Al Acebo en los años cincuenta
Foto: El Acebo en el año 1.954
Muchos de ustedes recordarán mi artículo “El Acebo: ritos que han de cumplirse en su visita y acentuarse en la comida”, aquí publicado no ha muchas fechas. Un cangués de los de corazón y sentimiento abiertos en todo aquello en lo que a su pueblo se refiere, Eduardo Manuel Prieto Rodríguez, con la mochila de la vida llena ya de vivencias, emociones y, como no, de desengaños, no dudó en publicar bajo el mismo, en el apartado de comentarios, un artículo pleno de recuerdos y sentimientos, pero sobre todo de nostalgias, idas para muchos pero que, para él, permanecen en el fondo del corazón como si ayer hubiesen sucedido. No dudé en pedir su autorización para traerlo hasta esta página. Aquí lo tienen:
Así sobre el papel y con el recuerdo en mi memoria de lo que la subida al Acebo representaba en aquellos años a los que aquí me refiero, allá iniciados los cincuenta, tengo presente la subida al Acebo, desde Moral primero y desde Limés después, cargados con la pota del caldo de berzas, o de caxinas, metida en un maniego pequeño envuelto en una manta de hilo de lana de las ovejas, de aquellas que se hacían en los telares de mano. Dentro iban tres ladrillos refractarios bien calientes, los cuales daban el necesario calor durante horas.
En otra cesta iban los entrantes, la empanada, los frisuelos, la fogaza de pan, el resto de la condumenia y una garrafa de calabaza con casi cuatro litros de vino de casa.
Llegados al alto venía lo de escoger sitio donde se pudiera colocar el paraguas bien amarrado a una estaca de fierro, paraguas de los de antes, donde se cobijaba toda la familia. Debajo de éste se colocaban las correspondientes potas, bandejas y cajas, que contenían las viandas; se tapaba todo con otra manta, aunque he de precisar que no eran enteras, eran medias mantas.
Había años en que subíamos el día antes a dormir en el alto. Lo hacíamos en compañía de otros vecinos. Asistíamos a la novena y al sermón que decía un fraile de Corias. Después de la cena se iniciaba la fiesta. A los pequeños nos ponían a dormir en un rincón de uno de los dos bares que había con una manta debajo y otra encima; nos dormíamos entre risas y canticos
Cuando lo hacíamos en el mismo día grande, una vez arriba y todo ya en su sitio, cada uno a lo suyo. Lo primero, y de obligado cumplimiento, era comprar las cintas de colores del Santuario, después ir a la iglesia a pasarlas por el manto de la Virgencita, así como las llaves de casa, a las que más tarde se unieron las del coche.
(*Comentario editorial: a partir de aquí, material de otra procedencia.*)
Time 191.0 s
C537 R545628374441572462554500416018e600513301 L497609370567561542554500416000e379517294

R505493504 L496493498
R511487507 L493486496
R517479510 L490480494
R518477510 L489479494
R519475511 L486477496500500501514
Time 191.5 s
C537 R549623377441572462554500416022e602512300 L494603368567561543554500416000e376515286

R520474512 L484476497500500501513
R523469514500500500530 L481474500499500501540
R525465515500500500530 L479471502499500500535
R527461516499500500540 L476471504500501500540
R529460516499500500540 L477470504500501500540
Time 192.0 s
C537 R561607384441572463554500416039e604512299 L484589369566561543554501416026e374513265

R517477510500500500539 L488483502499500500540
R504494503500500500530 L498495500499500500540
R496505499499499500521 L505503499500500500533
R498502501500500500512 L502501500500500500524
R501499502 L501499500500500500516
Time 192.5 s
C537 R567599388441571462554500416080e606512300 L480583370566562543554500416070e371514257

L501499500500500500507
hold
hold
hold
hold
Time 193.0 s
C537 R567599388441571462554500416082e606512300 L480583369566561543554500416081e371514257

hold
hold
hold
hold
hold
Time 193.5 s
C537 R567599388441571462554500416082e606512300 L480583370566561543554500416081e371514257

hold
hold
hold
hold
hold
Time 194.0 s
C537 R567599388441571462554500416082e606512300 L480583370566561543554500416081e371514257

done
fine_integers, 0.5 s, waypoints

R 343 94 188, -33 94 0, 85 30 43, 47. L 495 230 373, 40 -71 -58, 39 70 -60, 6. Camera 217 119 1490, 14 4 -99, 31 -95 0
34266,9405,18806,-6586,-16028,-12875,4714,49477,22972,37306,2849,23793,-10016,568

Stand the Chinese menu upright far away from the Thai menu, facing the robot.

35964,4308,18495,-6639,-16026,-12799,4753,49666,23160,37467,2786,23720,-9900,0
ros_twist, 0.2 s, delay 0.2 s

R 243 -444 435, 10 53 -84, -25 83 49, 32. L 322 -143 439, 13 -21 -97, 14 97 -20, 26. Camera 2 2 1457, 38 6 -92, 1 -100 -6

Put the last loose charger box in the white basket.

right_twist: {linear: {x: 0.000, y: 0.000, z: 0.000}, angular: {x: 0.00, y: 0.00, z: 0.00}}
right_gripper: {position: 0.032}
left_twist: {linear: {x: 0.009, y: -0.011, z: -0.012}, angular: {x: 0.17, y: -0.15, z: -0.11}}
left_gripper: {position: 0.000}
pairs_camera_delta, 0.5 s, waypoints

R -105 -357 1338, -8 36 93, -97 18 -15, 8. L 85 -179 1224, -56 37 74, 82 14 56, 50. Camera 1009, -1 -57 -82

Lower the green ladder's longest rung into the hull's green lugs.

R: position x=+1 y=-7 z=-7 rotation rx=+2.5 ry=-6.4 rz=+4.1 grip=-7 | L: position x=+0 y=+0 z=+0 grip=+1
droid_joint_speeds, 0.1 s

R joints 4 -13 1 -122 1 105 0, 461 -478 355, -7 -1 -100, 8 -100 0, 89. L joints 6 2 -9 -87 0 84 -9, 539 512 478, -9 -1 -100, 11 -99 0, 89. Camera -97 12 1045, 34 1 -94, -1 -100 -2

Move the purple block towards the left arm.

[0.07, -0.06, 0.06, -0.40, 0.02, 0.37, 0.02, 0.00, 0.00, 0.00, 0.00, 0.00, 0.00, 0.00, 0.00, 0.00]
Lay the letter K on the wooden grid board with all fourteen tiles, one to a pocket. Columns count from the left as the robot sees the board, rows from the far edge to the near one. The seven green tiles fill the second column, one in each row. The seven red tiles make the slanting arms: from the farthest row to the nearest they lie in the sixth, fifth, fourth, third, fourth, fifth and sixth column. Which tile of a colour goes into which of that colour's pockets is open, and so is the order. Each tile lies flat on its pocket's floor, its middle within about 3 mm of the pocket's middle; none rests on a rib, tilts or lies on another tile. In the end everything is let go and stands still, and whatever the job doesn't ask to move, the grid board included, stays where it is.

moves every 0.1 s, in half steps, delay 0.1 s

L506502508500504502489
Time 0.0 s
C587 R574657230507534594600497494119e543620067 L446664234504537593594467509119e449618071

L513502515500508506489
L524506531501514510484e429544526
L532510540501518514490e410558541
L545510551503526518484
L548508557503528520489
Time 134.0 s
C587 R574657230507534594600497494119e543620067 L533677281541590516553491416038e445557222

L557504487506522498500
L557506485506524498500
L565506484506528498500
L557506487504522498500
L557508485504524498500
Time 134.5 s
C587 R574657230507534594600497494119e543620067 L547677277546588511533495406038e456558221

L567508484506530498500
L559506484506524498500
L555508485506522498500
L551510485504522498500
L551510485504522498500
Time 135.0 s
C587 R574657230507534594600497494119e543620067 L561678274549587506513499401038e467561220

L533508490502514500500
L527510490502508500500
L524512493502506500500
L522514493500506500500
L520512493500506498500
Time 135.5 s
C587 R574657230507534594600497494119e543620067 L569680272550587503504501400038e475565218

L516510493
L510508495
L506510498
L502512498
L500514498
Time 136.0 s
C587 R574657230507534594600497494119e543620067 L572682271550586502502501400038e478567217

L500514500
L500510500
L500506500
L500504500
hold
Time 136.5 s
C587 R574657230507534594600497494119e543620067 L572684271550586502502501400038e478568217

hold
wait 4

Luego nos gustaba mucho el poder portar estandarte o ciriales en la procesión, o procurarnos sitio para hacer relevos y poder portar la Santina del Acebo.
Después venía el rito del alterne y saludar a todos aquellos a los que hacía tiempo que no veíamos, incluidos familiares dispersos por el concejo de Cangas.
Después de ello, la comida, el disfrute de la romería y el cortejo de alguna moza, que si había suerte, ya tenías pareja para bailar toda la tarde, e incluso para poder ir a alguna fiestuca más de algún pueblo en la que la que se solía quedar con ella, incluido su propio pueblo.
Pero toda acaba, así que al empezar a caer la tarde, la familia comenzaba a recoger y seguidamente emprendía el camino de regreso para casa. Como uno solía retardear, quedábamos en encontrarnos en un lugar determinado de la ruta de bajada, al cual acudía a la carrera después de despedirme de dicha moza.
Ya en casa, un buen aseo, cambio de ropa, coger la bicicleta y camino de Cangas junto con otros vecinos. Allí, alquilábamos un coche de punto, como se les solía llamar en aquel entonces, que ya teníamos apalabrado para el viaje de ida y el de regreso, y marchando para Pola de Allande a disfrutar a tope de las fiesta del Avellano.
Si el día siguiente era laborable, ya de madrugada emprendíamos el regreso para casa, cambio de ropa y a esperar el camión que nos llevaría a la mina ese día. Como ustedes comprenderán, normalmente ese día el rendimiento no era muy bueno; llegábamos dormidos en el camión, preparábamos el candil para entrar al tajo, mientras el capataz y el vigilante repartían los trabajos, limpia de los tajos, postear allí donde se necesitase, sacar carbón de los sitios de las canales donde se acumulaba y aquello que procediese.
En esos mandaos unos trabajaban mientras los otros dormían.
Pasada la hora y con la misión cumplida, el capataz repartía órdenes para el día siguiente. Había sido un día de paso, pero todos sabíamos que, para compensar, al día siguiente la producción habría de ser una cuarta parte superior a la de cualquier día normal. Y así se cumplía.